告别言公,离开东山已经30多年,但今天,站在大墩岭上,看着万亩秀美梯田,不由得回想那个激情的岁月,一幕幕、一段段、一片片都在时间的长河里回荡。总会感叹,老百姓真伟大,他们用劳动创造了生活,创造了价值,也创造了美。今天,我们在这里赞美梯田,是否需要真正赞美用双手修筑起美丽梯田的每一个劳动者呢?因为有了他们的付出,我们才会收获美,收获希望。但愿,我们每一个人都能付出,都能为这个世界做点什么,这样我们的生活岂不会更加美好。

3.

东山是典型的土族聚居区,大墩岭脚下的白牙合村、岔尔沟村是土族民俗、民风、传统文化保留最完整的地区之一。这里民风古朴淳厚,民俗纯真厚重,传统文化底蕴深厚,民族的特质在这里得以显现,粗犷、豪放、善良、好客的性格特征是他们共有民族特征。

春风吹绿了江河源,

河水浇灌了祖国的山川。

阿哥们登上了龙王山,

杜鹃花开满了青藏高原。

天高云淡的美青海,

河水清,

花喜鹊展开了翅膀。

八方的游客我家里浪,

这里是彩虹的故乡。

一曲悠扬的花儿把民族的豪迈展现的淋漓尽致。土族是一个从马背的动荡回归到田园宁静的民族,从游牧到农耕,经历着社会生存法则的无情鞭挞,从逐水草而居到择良田而栖,一些民族的本真自然被保留了下来,比如善骑、能歌、坚忍。生活给了他们的苦难,也给了他们意志,他们把家园建在山坳里,把大山的褶皱修成一亩亩良田,自此,家园有了,粮食有了,希望有了,生活在田园里熠熠生辉。他们把美的生活绣在了衣袖上。

向着蓝蓝的天空看,

艳丽的彩虹挂天边。

那不是彩虹挂天边,

那是阿姑的花袖衫。

天上的彩虹撒落人间,就有了阿姑的花袖衫,圆圆的“安召”跳起来,动情的花儿唱起来,日子就在歌舞声中活了起来。美好的事物总会很快传播开来,“花儿”如此,“安召”如此,花袖衫也是如此。

为什么,土族阿姑会穿七彩的花袖衫呢。传说,那时赤列山上森林茂密,山下绿草如茵,牛羊成群,但人们穿的仍是粗布麻衣。山下村庄有个姑娘名叫斯日金索。斯日金索很聪明,歌唱得也很好听,是个唱家;干活很卖力,针线活做的好,是个好裁缝、绣女。

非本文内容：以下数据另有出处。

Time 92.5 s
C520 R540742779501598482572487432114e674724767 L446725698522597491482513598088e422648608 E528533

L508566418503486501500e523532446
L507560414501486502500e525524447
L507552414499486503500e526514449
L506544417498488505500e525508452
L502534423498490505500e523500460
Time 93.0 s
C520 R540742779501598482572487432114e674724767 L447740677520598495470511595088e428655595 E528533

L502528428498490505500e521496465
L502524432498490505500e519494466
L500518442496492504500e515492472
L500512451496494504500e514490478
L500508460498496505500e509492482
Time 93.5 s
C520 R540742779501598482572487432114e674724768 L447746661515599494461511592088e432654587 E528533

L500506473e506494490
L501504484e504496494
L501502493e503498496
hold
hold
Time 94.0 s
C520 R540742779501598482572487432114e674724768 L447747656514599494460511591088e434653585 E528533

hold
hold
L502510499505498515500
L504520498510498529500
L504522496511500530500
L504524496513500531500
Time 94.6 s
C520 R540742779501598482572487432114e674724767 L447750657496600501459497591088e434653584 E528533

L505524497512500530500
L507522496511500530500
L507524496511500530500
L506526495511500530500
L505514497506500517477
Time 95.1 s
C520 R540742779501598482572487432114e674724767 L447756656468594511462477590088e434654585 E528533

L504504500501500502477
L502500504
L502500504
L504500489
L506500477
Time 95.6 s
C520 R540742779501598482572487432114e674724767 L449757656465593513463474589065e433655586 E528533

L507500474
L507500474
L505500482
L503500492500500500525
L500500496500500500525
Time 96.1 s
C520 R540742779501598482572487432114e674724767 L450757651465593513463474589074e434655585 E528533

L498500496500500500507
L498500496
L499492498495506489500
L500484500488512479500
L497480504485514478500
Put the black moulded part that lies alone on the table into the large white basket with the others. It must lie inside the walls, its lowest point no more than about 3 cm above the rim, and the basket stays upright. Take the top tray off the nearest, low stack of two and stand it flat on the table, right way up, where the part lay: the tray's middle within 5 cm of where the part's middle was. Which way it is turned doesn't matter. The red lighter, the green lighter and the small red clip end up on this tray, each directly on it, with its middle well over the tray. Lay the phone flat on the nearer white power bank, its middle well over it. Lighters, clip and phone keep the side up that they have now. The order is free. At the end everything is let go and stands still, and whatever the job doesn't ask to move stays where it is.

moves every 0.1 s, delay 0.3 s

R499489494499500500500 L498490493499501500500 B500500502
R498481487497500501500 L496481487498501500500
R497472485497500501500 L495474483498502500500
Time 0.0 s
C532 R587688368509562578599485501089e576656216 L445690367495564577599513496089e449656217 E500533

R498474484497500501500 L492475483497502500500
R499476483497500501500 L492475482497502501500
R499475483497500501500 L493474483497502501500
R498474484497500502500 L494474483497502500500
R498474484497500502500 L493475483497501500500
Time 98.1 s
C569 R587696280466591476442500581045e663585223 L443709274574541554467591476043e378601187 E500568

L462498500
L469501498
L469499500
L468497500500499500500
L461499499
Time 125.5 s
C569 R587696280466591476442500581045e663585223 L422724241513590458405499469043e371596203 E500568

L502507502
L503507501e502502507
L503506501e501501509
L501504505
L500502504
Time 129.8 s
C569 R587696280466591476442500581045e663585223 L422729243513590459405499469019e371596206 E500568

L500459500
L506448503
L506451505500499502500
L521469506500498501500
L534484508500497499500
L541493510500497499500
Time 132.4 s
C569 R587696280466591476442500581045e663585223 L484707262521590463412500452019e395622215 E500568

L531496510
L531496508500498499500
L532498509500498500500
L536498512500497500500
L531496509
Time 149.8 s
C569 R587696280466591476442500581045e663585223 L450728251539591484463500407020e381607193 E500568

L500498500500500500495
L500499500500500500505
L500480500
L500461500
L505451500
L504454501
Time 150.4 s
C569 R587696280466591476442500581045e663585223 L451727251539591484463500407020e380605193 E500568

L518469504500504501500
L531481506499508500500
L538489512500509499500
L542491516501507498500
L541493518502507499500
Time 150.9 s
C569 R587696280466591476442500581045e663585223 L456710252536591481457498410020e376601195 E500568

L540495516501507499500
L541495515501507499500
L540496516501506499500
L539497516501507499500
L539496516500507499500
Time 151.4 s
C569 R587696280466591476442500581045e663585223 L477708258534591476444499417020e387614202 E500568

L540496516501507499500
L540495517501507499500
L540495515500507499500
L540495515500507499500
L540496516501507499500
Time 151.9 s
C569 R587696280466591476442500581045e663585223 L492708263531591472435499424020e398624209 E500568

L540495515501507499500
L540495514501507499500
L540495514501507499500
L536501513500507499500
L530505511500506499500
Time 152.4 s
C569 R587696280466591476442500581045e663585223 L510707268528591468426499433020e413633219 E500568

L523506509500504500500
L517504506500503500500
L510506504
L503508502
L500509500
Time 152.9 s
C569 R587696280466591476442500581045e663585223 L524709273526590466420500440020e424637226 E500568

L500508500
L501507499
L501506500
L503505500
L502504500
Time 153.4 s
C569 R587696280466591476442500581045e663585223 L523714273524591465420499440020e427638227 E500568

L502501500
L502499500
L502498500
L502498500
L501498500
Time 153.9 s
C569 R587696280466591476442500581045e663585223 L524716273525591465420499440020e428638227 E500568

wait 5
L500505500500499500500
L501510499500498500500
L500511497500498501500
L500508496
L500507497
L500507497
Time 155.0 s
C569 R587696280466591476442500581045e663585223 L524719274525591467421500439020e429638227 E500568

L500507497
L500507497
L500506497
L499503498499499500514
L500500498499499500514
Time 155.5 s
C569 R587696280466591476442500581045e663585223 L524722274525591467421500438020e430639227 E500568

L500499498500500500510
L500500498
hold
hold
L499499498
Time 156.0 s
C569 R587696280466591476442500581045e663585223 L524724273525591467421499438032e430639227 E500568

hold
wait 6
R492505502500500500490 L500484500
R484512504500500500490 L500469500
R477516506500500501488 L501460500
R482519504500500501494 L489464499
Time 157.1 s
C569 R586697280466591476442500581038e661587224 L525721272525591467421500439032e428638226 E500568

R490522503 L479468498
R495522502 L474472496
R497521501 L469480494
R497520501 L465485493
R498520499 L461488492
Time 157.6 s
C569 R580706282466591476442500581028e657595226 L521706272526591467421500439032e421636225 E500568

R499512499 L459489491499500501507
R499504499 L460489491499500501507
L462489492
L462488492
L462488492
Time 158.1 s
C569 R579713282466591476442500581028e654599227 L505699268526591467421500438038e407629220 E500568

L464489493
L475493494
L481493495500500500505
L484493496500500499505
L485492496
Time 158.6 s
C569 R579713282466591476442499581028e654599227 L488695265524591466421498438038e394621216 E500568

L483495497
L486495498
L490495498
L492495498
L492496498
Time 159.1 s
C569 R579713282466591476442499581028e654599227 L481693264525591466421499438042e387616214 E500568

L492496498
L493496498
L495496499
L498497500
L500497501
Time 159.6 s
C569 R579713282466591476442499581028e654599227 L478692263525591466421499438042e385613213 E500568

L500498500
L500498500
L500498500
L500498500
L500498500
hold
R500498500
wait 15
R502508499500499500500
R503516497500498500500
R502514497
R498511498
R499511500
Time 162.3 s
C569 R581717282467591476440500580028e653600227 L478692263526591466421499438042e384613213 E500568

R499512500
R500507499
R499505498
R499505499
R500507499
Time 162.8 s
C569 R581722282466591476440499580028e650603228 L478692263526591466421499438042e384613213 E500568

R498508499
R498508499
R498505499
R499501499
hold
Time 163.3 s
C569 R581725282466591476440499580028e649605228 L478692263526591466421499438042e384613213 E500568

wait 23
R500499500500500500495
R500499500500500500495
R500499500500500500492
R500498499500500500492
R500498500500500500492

斯日金索每天赶着牛羊在山坡上放牧。那时,山里有各种各样漂亮的鲜花,一到下午雨过天晴,山川好像洗过一样,彩虹异常艳丽,斯日金索望着彩虹,越看越好看、看着看着就看呆了,心里想:怎么这么好看!穿的衣服也像彩虹一样那该多漂亮啊。斯目金索心里想着,嘴里唱着,歌声清脆嘹亮,回响在整个山川,飞上了天际苍穹,她每天就这样唱,唱得山川欢笑,苍天涕泪。一天晚上斯日金索作了个梦,梦见有一位白胡子老爷爷对她说:“姑娘,你那么想穿鲜艳漂亮的衣服,你寻找点颜色(染料),把衣服袖子用红、绿、黄、白、黑、蓝、青七种颜色染上,红色象征着太阳在中间,两边是象征森林草地的绿色,象征天空的蓝色,再依次染上象征大地的黑色,象征丰收的黄色,袖领染成象征绿水的青色,袖口染成象征纯洁善良的白色。”

斯日金索睡醒后,把老爷爷说的话牢牢记在心里。第二天,斯日金索来到放羊的山上,寻找各种颜色的染料,把袖子染成了老爷爷说的那样。穿上后,阿姑们看见斯日金索的衣服好看极了,也都跟着染成七彩花袖衫。从那以后,七彩花袖衫就成了民族最传统的服饰,也成为了土族不同于其他民族的显著标识。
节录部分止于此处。